Spring naar de content

De ‘Federer Moments’ van David Foster Wallace

“I submit that tennis is the most beautiful sport there is and also the most demanding.” – David Foster Wallace (‘The String Theory’. In: Esquire, 1995)Het is zomer 1995.
De Amerikaanse schrijver David Foster Wallace is als journalist van Esquire aanwezig bij de kwalificatiewedstrijden van de Canadian Open. Hij bezocht wedstrijden, sprak met spelers en haalde herinneringen op aan zijn eigen spel: Wallace was zelf tot in zijn puberteit een veelbelovende tennisser geweest.

Gepubliceerd op: Geplaatst in de volgende categorieën: door Frank Heinen

De mooiste sport die er bestaat
Tenminste, dat dacht hij zelf. Zijn werkelijk niveau was dat van een regionale subtopper die van zichzelf dacht dat hij ‘het’ in zich had, simpelweg omdat hij nooit ervaren had wat het was om te spelen tegen mensen van een ander niveau, een niveau waarvoor hij de nodige fantasie nodig had om te begrijpen hoe hoog het eigenlijk wel was.
Met een combinatie van verbijstering en bewondering is Wallace getuige van de wedstrijd tussen Michael T. Joyce  en Dan Brakus, vergeten of zelfs nooit bekend geworden tennissers die zich een loopbaan lang hebben moeten behelpen in de kelder van het wereldtennis.
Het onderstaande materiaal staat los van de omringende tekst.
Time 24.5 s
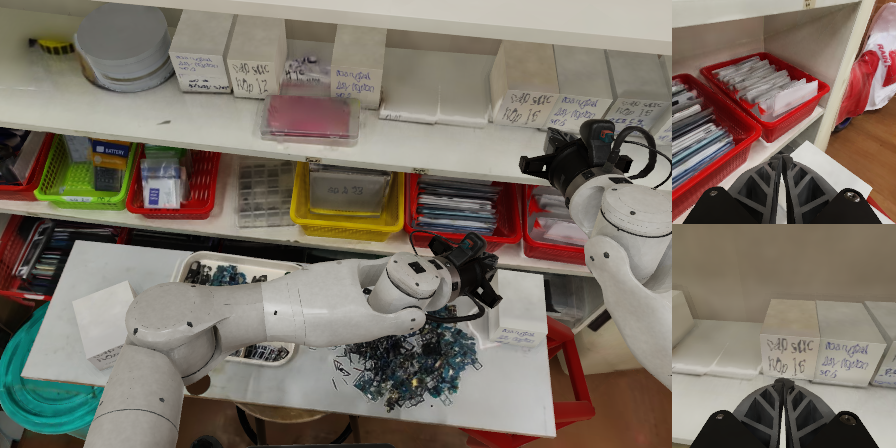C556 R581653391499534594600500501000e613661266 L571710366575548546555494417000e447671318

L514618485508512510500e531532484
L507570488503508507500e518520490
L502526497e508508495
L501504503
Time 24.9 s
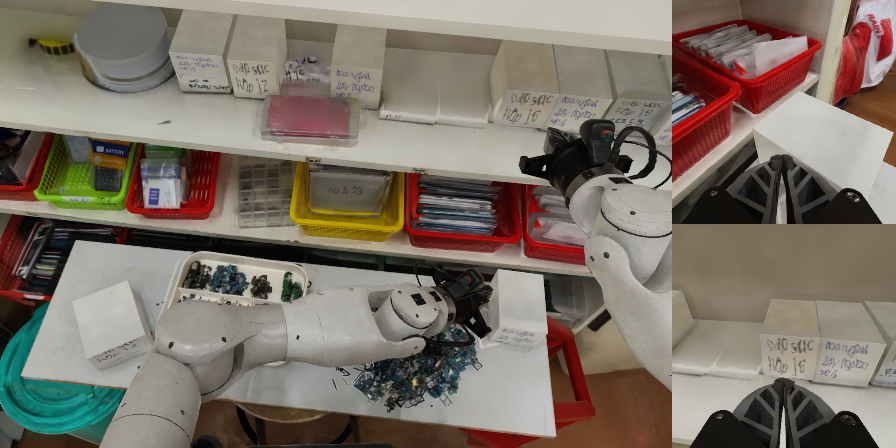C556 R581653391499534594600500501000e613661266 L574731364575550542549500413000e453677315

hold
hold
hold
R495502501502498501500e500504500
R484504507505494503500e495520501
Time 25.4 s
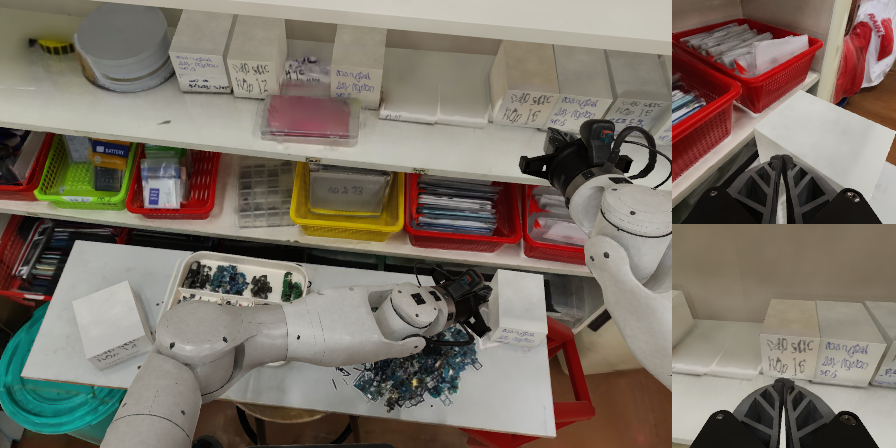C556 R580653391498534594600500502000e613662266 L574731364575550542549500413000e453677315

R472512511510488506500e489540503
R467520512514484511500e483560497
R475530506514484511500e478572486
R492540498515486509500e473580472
En toch, zo stelt Foster Wallace vast, is het spel dat Brakus en Joyce voor hem ontvouwen van een volstrekt andere orde dan welke tenniswedstrijd hij ooit maar heeft gespeeld.
Tennis, zo stelt de schrijver van The Pale King, is niet alleen de mooiste sport die er bestaat, maar ook de meest veeleisende. Je hebt lichaamscontrole nodig, oog-handcoordinatie, snelheid, uithoudingsvermogen en een vreemde combinatie van voorzichtigheid en driestheid.
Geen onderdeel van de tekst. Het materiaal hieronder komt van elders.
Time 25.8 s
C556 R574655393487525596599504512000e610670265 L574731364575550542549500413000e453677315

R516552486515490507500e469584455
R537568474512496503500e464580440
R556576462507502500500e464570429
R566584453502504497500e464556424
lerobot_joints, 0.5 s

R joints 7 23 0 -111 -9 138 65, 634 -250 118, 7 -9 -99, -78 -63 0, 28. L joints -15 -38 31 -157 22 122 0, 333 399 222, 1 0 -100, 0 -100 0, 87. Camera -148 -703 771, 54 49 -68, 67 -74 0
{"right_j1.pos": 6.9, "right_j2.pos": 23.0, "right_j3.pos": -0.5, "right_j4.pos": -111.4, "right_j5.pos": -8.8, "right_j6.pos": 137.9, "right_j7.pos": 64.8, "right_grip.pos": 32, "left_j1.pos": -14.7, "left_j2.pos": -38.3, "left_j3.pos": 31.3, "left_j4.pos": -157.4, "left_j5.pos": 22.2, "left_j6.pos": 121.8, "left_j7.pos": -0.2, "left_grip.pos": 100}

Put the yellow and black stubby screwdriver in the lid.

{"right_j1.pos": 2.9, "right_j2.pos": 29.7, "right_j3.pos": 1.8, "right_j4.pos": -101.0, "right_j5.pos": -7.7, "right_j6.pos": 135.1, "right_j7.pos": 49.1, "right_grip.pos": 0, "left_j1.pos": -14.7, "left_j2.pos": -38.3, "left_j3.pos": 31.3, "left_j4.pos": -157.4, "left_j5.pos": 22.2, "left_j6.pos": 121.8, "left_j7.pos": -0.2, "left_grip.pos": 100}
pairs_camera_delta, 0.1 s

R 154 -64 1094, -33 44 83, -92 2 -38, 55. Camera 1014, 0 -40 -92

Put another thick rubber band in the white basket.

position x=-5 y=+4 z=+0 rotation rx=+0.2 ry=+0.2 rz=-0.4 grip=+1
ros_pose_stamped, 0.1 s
Schoonheid van de universele soort
Tien jaar later
Dit keer is Wallace niet op de Canadian Open, maar op Wimbledon, de tennistempel van aardbeien met slagroom, lijnrechters met lange rokken en Tim Henman. De plaats waar de Britse upper lip zich van z’n stiffste kant laat zien en bovendien de plek waar ieder jaar witte magie wordt bedreven door een handjevol tennissers die dingen doen die de rest van het jaar onmogelijk lijken. Wallace, afkomstig uit het land van de US Open, een rumoerig pizzarestaurant vergeleken bij de haute cuisine van Wimbledon. Hij beschrijft het Londense toernooi als een autoriteit die al zijn diploma’s aan de muur van z’n kantoor heeft gehangen: iedere keer als je hem ontmoet, sta je oog in oog met zijn superioriteit.
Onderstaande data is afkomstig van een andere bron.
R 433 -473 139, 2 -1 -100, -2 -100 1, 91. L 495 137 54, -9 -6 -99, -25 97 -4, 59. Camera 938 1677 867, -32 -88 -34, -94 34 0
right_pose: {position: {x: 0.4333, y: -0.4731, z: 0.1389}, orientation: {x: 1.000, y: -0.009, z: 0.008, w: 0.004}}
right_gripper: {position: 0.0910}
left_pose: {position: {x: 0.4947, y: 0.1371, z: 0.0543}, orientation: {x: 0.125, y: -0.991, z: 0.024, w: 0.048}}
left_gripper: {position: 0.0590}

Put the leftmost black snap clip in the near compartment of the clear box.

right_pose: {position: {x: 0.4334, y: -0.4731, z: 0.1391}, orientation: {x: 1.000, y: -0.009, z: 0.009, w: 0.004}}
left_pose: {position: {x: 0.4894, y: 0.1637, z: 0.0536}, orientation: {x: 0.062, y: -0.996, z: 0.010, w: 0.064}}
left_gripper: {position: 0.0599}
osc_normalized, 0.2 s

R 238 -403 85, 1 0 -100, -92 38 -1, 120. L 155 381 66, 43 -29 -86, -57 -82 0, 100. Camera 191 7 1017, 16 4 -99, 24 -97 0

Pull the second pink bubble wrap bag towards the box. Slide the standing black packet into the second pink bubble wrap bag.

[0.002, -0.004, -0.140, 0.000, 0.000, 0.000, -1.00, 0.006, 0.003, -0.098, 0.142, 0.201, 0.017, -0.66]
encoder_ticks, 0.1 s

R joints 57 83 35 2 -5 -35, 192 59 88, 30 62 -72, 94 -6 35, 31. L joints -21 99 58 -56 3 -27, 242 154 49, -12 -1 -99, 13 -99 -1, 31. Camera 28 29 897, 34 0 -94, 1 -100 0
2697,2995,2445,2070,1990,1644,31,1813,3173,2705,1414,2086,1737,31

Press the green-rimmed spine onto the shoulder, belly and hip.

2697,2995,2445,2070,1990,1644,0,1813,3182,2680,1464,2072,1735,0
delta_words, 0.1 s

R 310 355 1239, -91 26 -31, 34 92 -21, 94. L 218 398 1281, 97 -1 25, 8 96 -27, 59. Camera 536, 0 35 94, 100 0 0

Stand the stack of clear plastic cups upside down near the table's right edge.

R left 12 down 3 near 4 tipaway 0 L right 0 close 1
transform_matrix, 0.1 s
Wallace is door The New York Times naar Wimbledon gestuurd om verslag te doen van Roger Federers verwachte tovenarij. Daar, uitkijkend op de zorgvuldig gecultiveerde sprietjes van het Centre Court, beleeft Foster Wallace een van zijn Federer Moments: momenten die een mengeling zijn van genot en onbegrip en die nog eens versterkt worden als je zelf gesport hebt en ook maar een flauwe notie hebt van de onmogelijkheid van wat die man in het wit daar op een paar meter afstand staat te doen.
Federers schoonheid is van het universele soort, aldus Foster Wallace. De kracht en aantrekkingskracht ervan overstijgen de grenzen van geslacht of culturele normen. Een kinetische schoonheid, noemt de schrijver het.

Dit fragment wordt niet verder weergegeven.